Electric truck charging network expands to Houston-Dallas freight corridor

electric trucking

Greenlane Infrastructure, an electric public charging station developer and operator, is expanding outside of its home state of California and into Texas.

The Santa Monica-based company plans to launch its high-power charging sites along the Dallas–Houston I-45 corridor, which is one of the highest-volume commercial trucking routes in the country, according to a news release from Greenlane.

The sites will feature 6-8 pull-through lanes with chargers supporting combined charging system (CCS) and megawatt charging system (MCS) connectors that allow electric truck drivers to recharge their vehicles during standard rest periods. They will also offer tractor parking and charging, as well as operations that will allow for overnight stops.

Drivers can reserve chargers in advance, monitor charging activity in real time, and manage billing from the Greenlane Edge platform.

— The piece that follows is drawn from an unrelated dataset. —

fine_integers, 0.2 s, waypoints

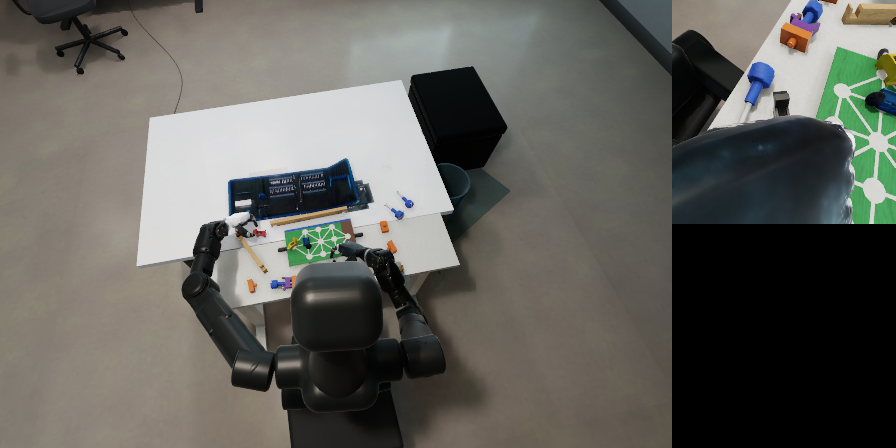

“Our customers are making commitments to electrify their fleets, and they need a charging network that can grow alongside them,” Patrick Macdonald-King, CEO of Greenlane, said in the release. “This is the first leg of the Texas triangle, one of the more important freight arteries in the country, so bringing high-power charging there is the next logical step in building a network that serves how freight moves across America.”

Greenlane is also expanding across the West Coast, with five locations under development in California and Nevada. It opened its flagship Greenlane Center in Colton, California, in April 2025. The company plans to open locations in Blythe, California, and Port of Long Beach this year.

Greelane was founded in 2023 as a joint venture between Daimler Truck North America, NextEra Energy Resources and BlackRock. It has secured partnerships with electric long-haul truck developer Windrose Technology, Velocity Truck Centers and Volvo Trucks North America.